As sequences (9) to (11) indicate, the pointers return to the first block after the third block in the exemplary internal memory 110 with three blocks. That is, the release pointer returns to the first block in sequence (9), the copy pointer returns to the first block in sequence (10), and the next pointer returns to the first block in sequence (11). Because the pointers cycle through the blocks in this manner, the internal memory 110 may be illustrated and regarded as a circular ring buffer according to some embodiments. As discussed with reference to FIG. 4, program code may be written to perform checks to ensure that only valid blocks or relevant error messages are obtained based on the positions of the pointers.

FIG. 3B illustrates examples of memory operations associated with storing data from the processor 120 to the internal memory 110 and copying data from the internal memory 110 to external memory 140 according to some embodiments. The exemplary illustration shows the nine data blocks of the external memory 140 and the internal memory 110 with three memory blocks as in FIG. 3A. Similarly to FIG. 3A, a sequence of snapshots of the internal memory 110 is numbered from “(1)” to “(12)”. In each snapshot of the sequence, the locations of the copy, next, and release are indicated. The headings are the same as those in FIG. 3A with the exception of “store and release” to indicate that data is written from internal memory 110 into external memory 140 before the block is released. Additional details are discussed with reference to FIG. 5.

As FIG. 3B indicates, in the snapshots associated with sequences (2) to (3), (5) to (6), (8) to (9), and (11) to (12), the release pointer is incremented when data is written into a block of the internal memory 110 from the processor 120. That is, the next pointer, indicating the next block to write data into, and the release pointer initially point to the same block (e.g., as in sequence (2)), then the release pointer is incremented based on data being written into the previously indicated block (e.g., as in sequence (3)). As the snapshots associated with sequences (3) to (4), (6) to (7), and (9) to (10) indicate, an automated copy is performed into external memory 140 from internal memory 110 and the copy pointer is automatically incremented following the copy. As noted with reference to FIG. 3A, because the pointers cycle through the blocks, as illustrated in sequences (9), (10), and (11), for example, the internal memory 110 may be illustrated and regarded as a circular ring buffer according to some embodiments.

FIG. 4 is a process flow of a method 400 of controlling memory operations associated with copying data from external memory 140 to internal memory 110 and retrieving data from the internal memory 110 by one or more processors 120 according to some embodiments. The processes may be performed by a system 100. Aspects of the operations are illustrated in FIG. 3A. At 401, initializing internal memory 110 may include setting the copy, release, and next buffers to store the same address, that of the first block of the internal memory 110 (e.g., as shown for sequence (1) in FIG. 3A). At 402, autonomously copying one or more blocks of data from external memory 140 to internal memory 110 sequentially is illustrated in sequence (2) of FIG. 3A, for example.
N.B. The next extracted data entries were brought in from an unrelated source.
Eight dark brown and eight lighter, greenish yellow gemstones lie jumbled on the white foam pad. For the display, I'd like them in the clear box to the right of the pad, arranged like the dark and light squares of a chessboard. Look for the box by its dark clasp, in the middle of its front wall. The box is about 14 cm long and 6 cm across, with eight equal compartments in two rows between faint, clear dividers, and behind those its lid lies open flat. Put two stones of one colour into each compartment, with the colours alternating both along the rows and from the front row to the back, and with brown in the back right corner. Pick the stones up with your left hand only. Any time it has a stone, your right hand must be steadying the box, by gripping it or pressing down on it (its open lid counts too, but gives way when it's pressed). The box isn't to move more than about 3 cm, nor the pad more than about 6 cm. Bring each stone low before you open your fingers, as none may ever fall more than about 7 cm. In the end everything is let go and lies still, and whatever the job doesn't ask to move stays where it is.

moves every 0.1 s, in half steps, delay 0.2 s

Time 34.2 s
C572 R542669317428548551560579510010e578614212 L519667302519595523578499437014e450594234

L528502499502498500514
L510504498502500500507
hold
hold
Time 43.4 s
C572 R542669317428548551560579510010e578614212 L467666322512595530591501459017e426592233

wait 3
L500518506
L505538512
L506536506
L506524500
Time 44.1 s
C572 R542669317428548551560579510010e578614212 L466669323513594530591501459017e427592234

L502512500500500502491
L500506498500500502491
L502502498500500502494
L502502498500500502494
At 404, receiving a command for reading from the internal memory 110 refers to one or more processors 120 receiving instructions (e.g., stored in other memory 130) associated with reading data from internal memory 110. At 406, processing the command for reading from internal memory 110 may involve determining that a valid block of data is indicated by the next pointer, for example, and may involve a set of commands. For example a command to obtain the next pointer may first be issued to determine whether a valid block of data is available for access or if an error code is returned. One of more valid blocks of data for reading from internal memory 110 are blocks between the next pointer and copy pointer. Thus, if the next pointer and the copy pointer are in the same place, there are no valid blocks to read from. If the check at 406 passes, this may lead to one or more processors 120 then loading data from the internal memory 110. At 408, receiving a command for releasing the internal memory refers to one or more processors 120 implementing instructions to release a block or more of the internal memory 110, at 410, followed by incrementing the release pointer.
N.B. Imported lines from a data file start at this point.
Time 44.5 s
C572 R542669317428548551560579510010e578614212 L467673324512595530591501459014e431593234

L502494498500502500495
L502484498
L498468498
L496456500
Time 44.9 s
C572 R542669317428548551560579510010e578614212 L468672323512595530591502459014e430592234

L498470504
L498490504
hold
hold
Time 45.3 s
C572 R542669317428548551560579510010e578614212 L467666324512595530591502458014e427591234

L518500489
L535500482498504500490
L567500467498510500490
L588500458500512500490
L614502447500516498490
At 412, a check may be performed to determine if conditions for automated copy from external memory 140 to internal memory 110 are met. For example, a check may be performed of whether the address indicated by the copy pointer is the same as the address indicated by the release pointer. If the check at 412 indicates that the condition for automated copy is met (e.g., there is at least one block between the copy pointer and the release pointer), then another iteration beginning at 402 may be implemented. If, instead, the result of the check at 412 is that the condition for automated copy is not met, then the process of copying from external memory is ended. Because this is an asynchronous end, a (synchronous) command to wait may be received, at 414. That is, the instructions implemented by one or more processors 120 may include a wait instruction to wait synchronously until the corresponding asynchronous end is complete if the condition checked at 412 is not met. Following the wait, the process may be ended at 416. The end (at 416) may indicate a release of the internal memory 110 which may subsequently be re-initialized (at 401). The process at 414 may also be reached if the check that is part of the processing of the read command (at 406) indicates that a valid block is not available in internal memory 110.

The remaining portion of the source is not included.